L'arrivée in extremis de Churchill à la tête du cabinet londonien et surtout son maintien de justesse, des plus précaires jusqu'à ce que le choc de Mers el-Kébir (3 juillet) lui donne un peu d'air, est donc un grain de sable qui dérange une mécanique redoutablement efficace, en laissant aux Etats-Unis le temps de se réveiller et en obligeant Hitler à jouer, déjà, sa dernière carte par un assaut brusqué contre la Russie.
Notre lieutenant-colonel frais émoulu, avec lequel je débats depuis son année de terminale, résiste encore, mais vient de reculer considérablement en reprenant certaines de mes expressions.
La prolongation de mon bannissement est vitale pour son frêle équilibre !
LCL_511
Sujet du message : Re: L'armistice de 1940 était-il un choix rationnel ?
Message Publié : 12 Août 2021 12:06
Sa perception évolue au cours du mois de juillet (entre le 13 et le 21 a priori), j'en veux pour preuve qu'il décide d'attaquer l'URSS dans ce créneau chronologique. Son argument principal, très crédible, n'est ni idéologique ni racial, mais d'obliger ainsi le Royaume-Uni à la paix, l'Union soviétique ayant été abattue.
Il ne désespère pas d'y réussir par des procédés indirects (siège sous-marin de l'archipel, menace planante de "Seelöwe", Kanalkampf suivi de la bataille d'Angleterre et surtout du "Blitz", appui direct aux Italiens en Libye, "Marita" et "Merkür", guerre de course en Atlantique ("Berlin" et "Rheinübung"). "Felix" aurait pu avoir un effet décisif mais il joue de malchance et quand son lancement devient souhaitable l'Espagne n'est plus favorable à l'idée.

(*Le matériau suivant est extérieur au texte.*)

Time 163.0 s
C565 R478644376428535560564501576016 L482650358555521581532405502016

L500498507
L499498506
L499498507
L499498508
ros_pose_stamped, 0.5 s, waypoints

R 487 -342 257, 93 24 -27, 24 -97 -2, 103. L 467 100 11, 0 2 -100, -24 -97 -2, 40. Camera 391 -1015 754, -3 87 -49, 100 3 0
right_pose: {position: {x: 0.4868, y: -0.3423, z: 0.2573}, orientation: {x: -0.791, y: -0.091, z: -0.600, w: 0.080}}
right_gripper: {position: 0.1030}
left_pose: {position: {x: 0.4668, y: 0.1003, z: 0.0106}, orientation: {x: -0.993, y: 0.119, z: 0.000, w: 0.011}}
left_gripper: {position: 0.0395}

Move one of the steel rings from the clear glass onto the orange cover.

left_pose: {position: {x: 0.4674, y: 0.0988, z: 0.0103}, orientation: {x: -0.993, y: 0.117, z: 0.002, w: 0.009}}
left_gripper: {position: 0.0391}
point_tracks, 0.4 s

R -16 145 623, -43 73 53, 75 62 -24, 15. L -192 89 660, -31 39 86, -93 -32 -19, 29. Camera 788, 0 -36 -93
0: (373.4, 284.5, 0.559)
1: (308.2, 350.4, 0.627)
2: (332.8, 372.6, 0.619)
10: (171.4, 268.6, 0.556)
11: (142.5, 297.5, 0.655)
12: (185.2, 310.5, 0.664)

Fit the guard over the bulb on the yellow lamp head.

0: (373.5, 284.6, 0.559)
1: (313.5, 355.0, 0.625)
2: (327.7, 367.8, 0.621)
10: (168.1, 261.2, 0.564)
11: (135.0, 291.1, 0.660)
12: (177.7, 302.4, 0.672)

Bref, un plan superbe intellectuellement, qui échoue sur un grain de sable nommé Churchill qui l'oblige à une mesure désespérée qui est aussi sa principale faute stratégique : attaquer l'URSS en 1941 pour obliger à une paix générale les derniers récalcitrants, principalement Londres.
Pierma
Sujet du message : Re: L'armistice de 1940 était-il un choix rationnel ?
Message Publié : 12 Août 2021 12:11
Churchill le contraint à une guerre sur deux fronts, "ce cauchemar des Stabler", disait Pierre Nord.
De plus il s'y engage alors que le renseignement allemand est pratiquement aveugle sur l'URSS.
LCL_511
Sujet du message : Re: L'armistice de 1940 était-il un choix rationnel ?
Message Publié : 12 Août 2021 12:56
Je diverge ici votre Honneur : Churchill ne le contraint nullement. Hitler aurait très bien pu décider de ne pas ouvrir de second front et de se concentrer sur la guerre contre les îles britanniques. C'est d'ailleurs ce que défendent - ou au moins estiment logique - l'OKM et l'OKH.
Avec une priorité donnée à la Luftwaffe en Méditerranée sans discontinuer en 1941 (et non seulement la contribution, importante mais pas décisive, du X. Fliegerkorps de décembre 1940 à juin 1941), Rommel aurait pu vaincre décisivement, et prendre le canal de Suez. Il a fait un autre choix, et le pire (pour lui). Il y a perdu la guerre, la vie, et son "Reich de mille ans".